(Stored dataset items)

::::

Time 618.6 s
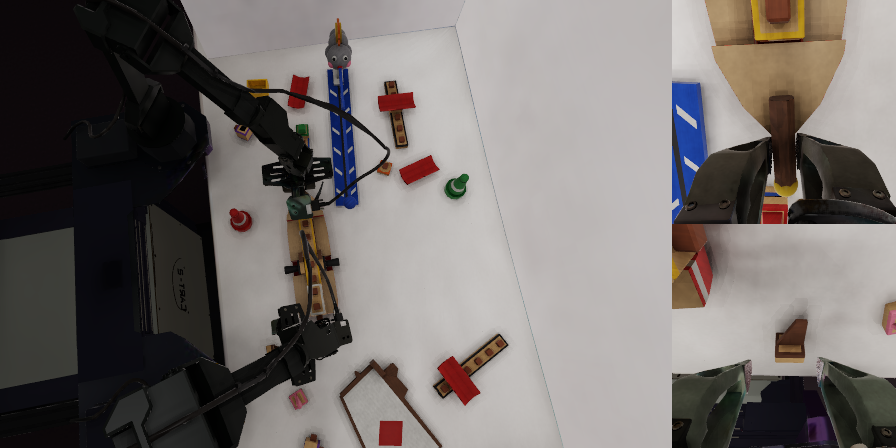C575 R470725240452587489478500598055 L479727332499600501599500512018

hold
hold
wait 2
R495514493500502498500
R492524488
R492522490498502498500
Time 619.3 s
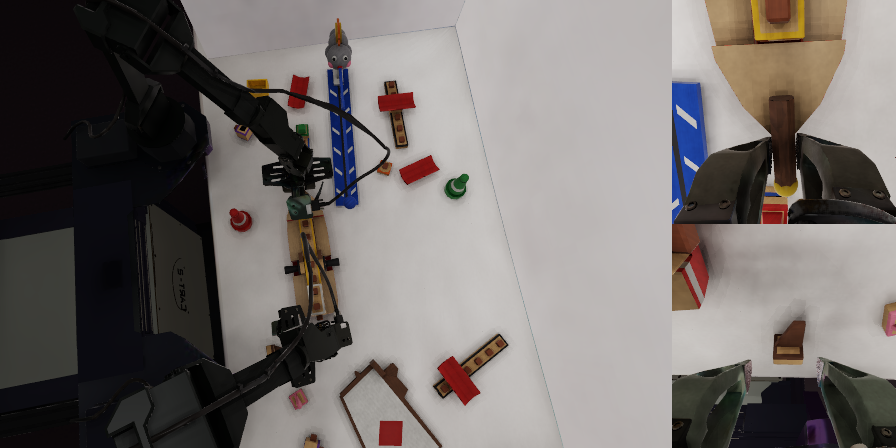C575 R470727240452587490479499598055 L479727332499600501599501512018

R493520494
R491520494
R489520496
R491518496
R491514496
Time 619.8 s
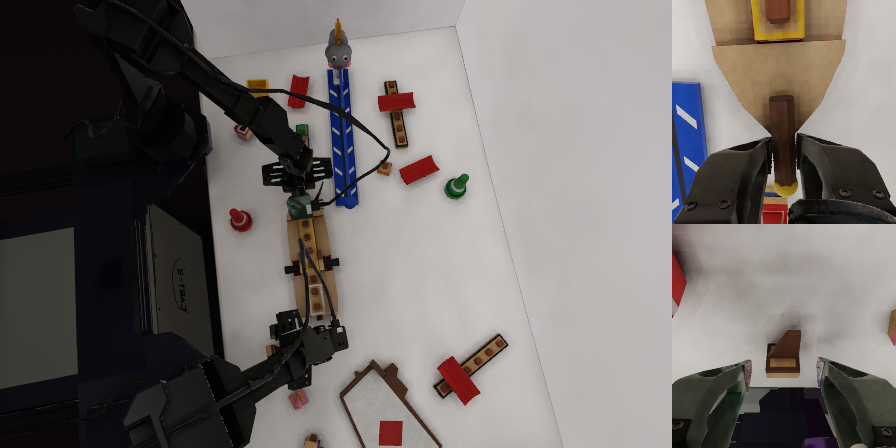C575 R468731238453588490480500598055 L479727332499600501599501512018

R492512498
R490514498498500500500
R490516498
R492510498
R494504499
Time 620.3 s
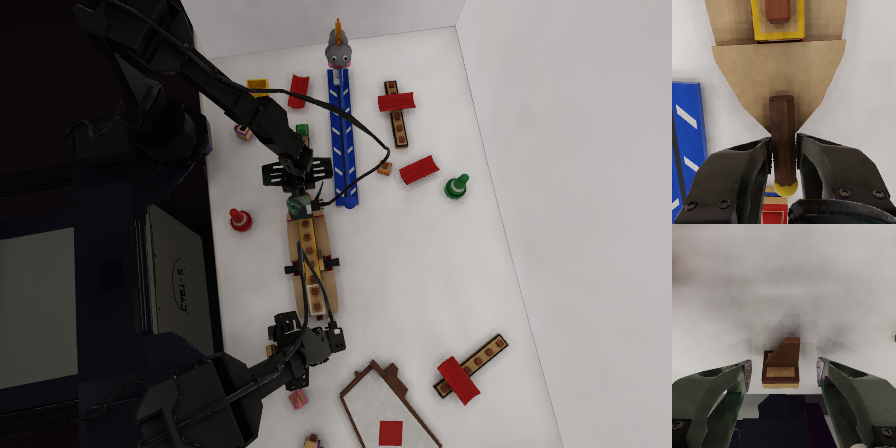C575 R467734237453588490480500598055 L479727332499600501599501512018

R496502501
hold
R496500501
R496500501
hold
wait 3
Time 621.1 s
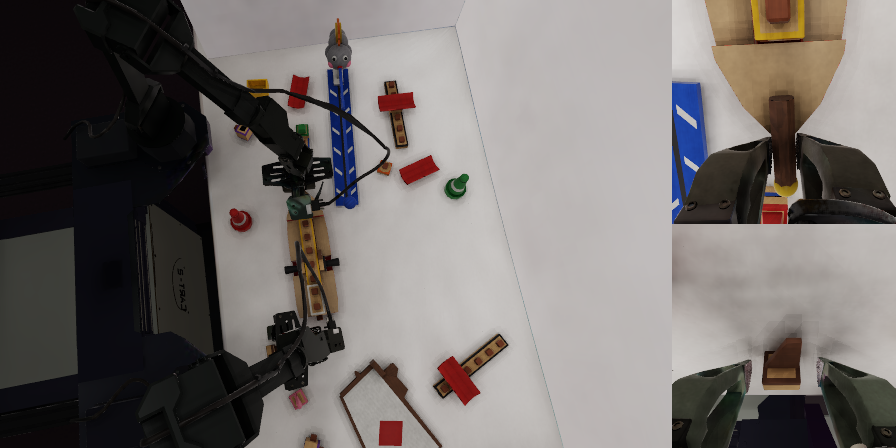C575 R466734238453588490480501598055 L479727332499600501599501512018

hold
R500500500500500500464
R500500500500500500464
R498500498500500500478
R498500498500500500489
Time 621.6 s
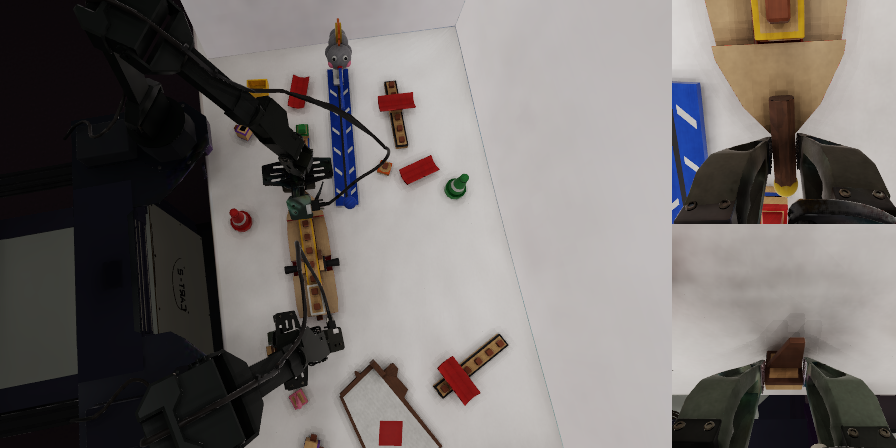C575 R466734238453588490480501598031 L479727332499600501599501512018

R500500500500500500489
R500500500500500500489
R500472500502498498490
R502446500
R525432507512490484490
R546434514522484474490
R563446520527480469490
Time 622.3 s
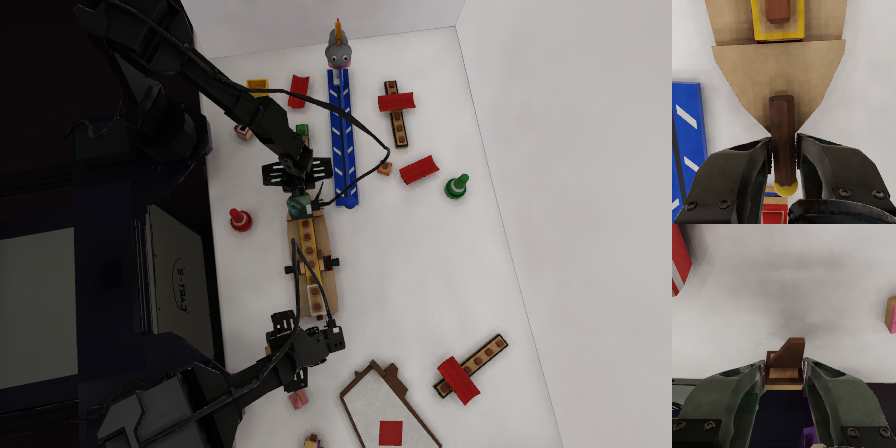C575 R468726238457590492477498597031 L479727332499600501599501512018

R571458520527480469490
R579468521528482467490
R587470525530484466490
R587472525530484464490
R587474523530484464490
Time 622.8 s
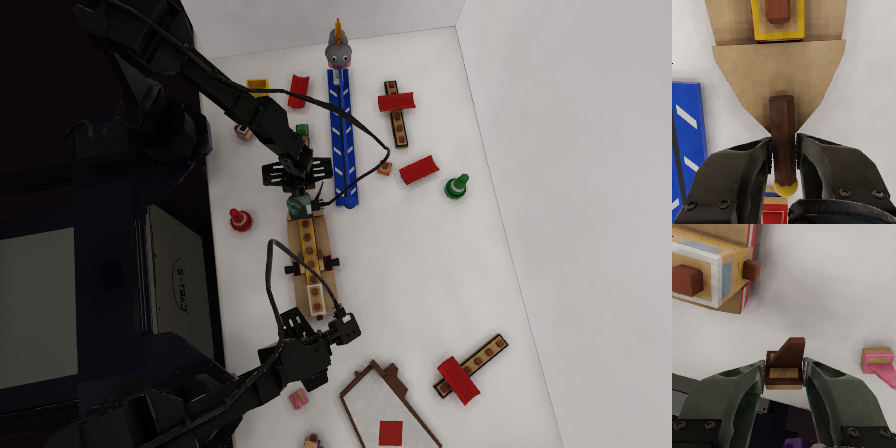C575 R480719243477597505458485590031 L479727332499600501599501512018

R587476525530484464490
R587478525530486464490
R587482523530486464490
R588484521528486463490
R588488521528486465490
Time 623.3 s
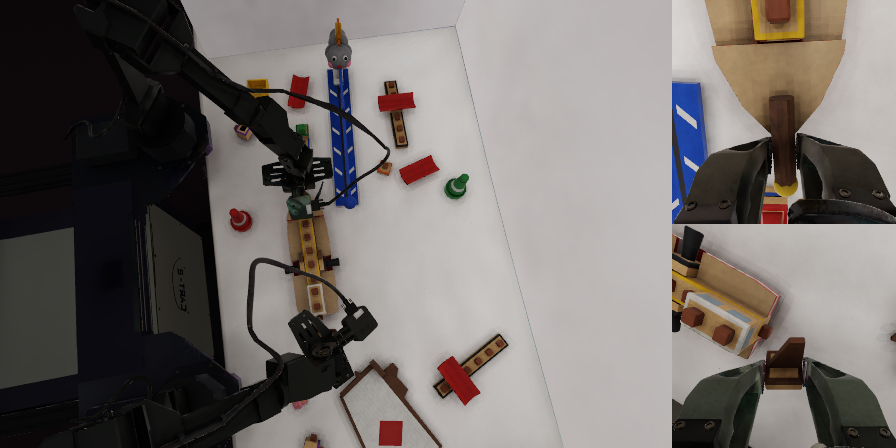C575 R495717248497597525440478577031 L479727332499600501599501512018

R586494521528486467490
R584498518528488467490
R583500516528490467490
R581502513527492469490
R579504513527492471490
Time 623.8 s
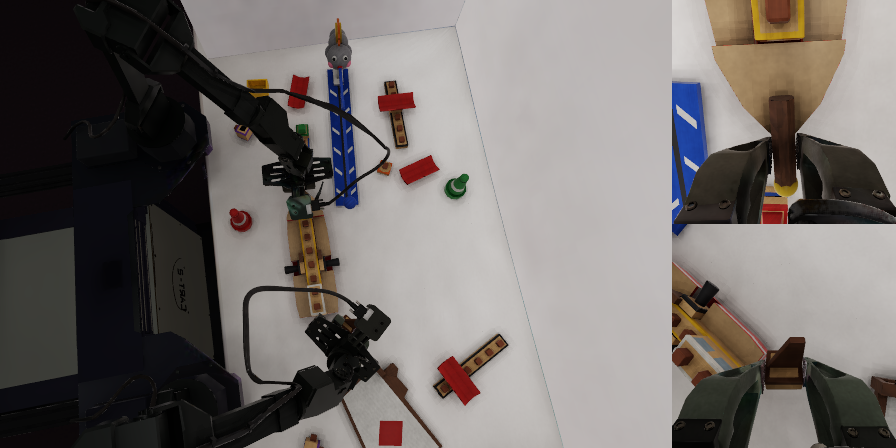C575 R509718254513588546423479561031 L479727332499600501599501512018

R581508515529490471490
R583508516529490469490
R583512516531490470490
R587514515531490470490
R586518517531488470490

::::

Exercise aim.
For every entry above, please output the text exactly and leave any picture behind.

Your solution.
Time 618.6 s
C575 R470725240452587489478500598055 L479727332499600501599500512018

hold
hold
wait 2
R495514493500502498500
R492524488
R492522490498502498500
Time 619.3 s
C575 R470727240452587490479499598055 L479727332499600501599501512018

R493520494
R491520494
R489520496
R491518496
R491514496
Time 619.8 s
C575 R468731238453588490480500598055 L479727332499600501599501512018

R492512498
R490514498498500500500
R490516498
R492510498
R494504499
Time 620.3 s
C575 R467734237453588490480500598055 L479727332499600501599501512018

R496502501
hold
R496500501
R496500501
hold
wait 3
Time 621.1 s
C575 R466734238453588490480501598055 L479727332499600501599501512018

hold
R500500500500500500464
R500500500500500500464
R498500498500500500478
R498500498500500500489
Time 621.6 s
C575 R466734238453588490480501598031 L479727332499600501599501512018

R500500500500500500489
R500500500500500500489
R500472500502498498490
R502446500
R525432507512490484490
R546434514522484474490
R563446520527480469490
Time 622.3 s
C575 R468726238457590492477498597031 L479727332499600501599501512018

R571458520527480469490
R579468521528482467490
R587470525530484466490
R587472525530484464490
R587474523530484464490
Time 622.8 s
C575 R480719243477597505458485590031 L479727332499600501599501512018

R587476525530484464490
R587478525530486464490
R587482523530486464490
R588484521528486463490
R588488521528486465490
Time 623.3 s
C575 R495717248497597525440478577031 L479727332499600501599501512018

R586494521528486467490
R584498518528488467490
R583500516528490467490
R581502513527492469490
R579504513527492471490
Time 623.8 s
C575 R509718254513588546423479561031 L479727332499600501599501512018

R581508515529490471490
R583508516529490469490
R583512516531490470490
R587514515531490470490
R586518517531488470490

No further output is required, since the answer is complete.